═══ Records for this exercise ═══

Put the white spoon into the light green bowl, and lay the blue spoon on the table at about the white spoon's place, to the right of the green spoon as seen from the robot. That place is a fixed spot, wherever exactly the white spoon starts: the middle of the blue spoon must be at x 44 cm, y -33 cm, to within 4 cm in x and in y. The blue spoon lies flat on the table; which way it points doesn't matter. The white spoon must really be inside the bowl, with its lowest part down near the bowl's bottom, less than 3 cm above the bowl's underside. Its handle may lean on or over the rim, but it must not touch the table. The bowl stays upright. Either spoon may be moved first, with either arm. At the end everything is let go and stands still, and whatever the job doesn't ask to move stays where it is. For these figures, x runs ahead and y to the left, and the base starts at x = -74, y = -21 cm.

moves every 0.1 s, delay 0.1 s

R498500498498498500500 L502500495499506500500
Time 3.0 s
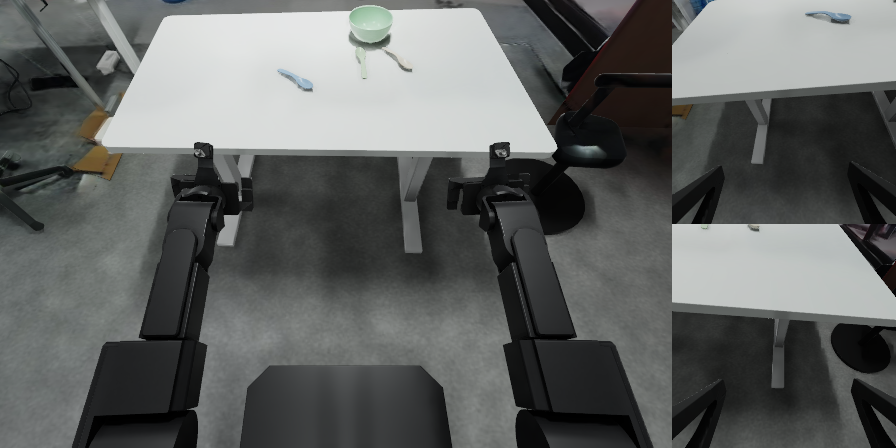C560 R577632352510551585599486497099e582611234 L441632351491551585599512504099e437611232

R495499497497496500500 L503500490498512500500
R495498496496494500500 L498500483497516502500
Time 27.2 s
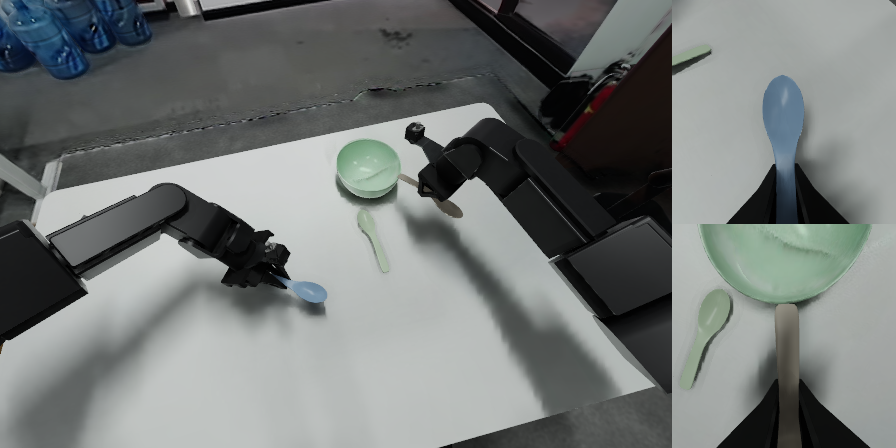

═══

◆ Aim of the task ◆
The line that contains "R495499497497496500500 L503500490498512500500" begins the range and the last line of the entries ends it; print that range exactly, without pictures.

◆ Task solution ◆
R495499497497496500500 L503500490498512500500
R495498496496494500500 L498500483497516502500
Time 27.2 s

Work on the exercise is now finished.